I would add that both Scarborough and Whitby allocate almost half the beach to dogs, although in both cases the half nearest the town is the dog free area, and that in my opinion the area from Orcombe Point to the lifeboat station could be a permanent dog area, which might reduce the desire of irresponsible dog owners to spoil the experience of the seventy five per cent.

Thomas Thorley



Ban puts heritage railways at risk

As one of the nation's 22,000 heritage railway volunteers, I am concerned at the government's decision to ban sales of bituminous coal.

The All-Party Parliamentary Group on Heritage Railways (APPGHR) in its report Steaming Ahead, published last July, warned of the unintended consequences of such a ban, advising that 'the government's policy (ie Clean Air Strategy)… will reduce demand for domestic coal with the likely consequence that the mining of British coal suitable for steam locomotives will cease'.

The loss of a domestic market of 130,000 tonnes per annum will render the home production of 35,000 tonnes pa for steam railways, ships and traction engines uneconomic, necessitating the importation of low-sulphur coal.

The establishment of a joint purchase scheme for heritage railways would incur set up costs of £1.5 million whilst conversion to oil-firing is uneconomic.

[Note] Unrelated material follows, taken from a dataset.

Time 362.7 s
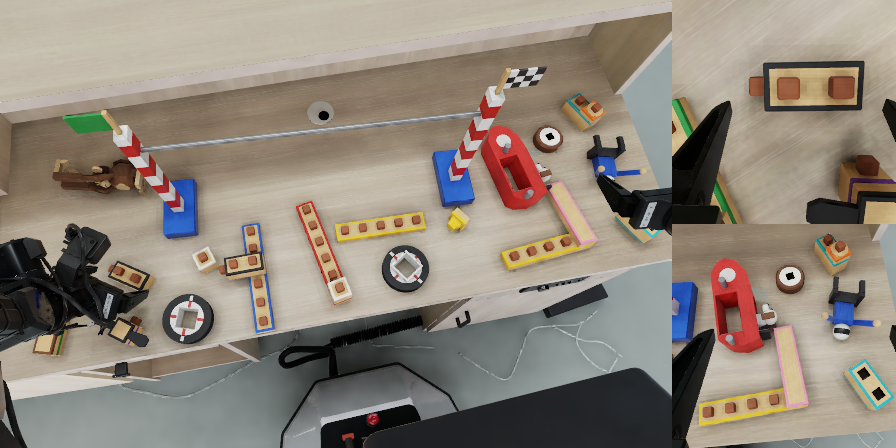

There is a serious risk that by imposing the ban next year with insufficient time for the industry to adapt the government will throw the baby out with the bathwater.

No-one would take issue with the government's objective but further consideration must be given as to how these goals are to be achieved, without needlessly placing the future of our heritage railways which bring pleasure to millions in jeopardy.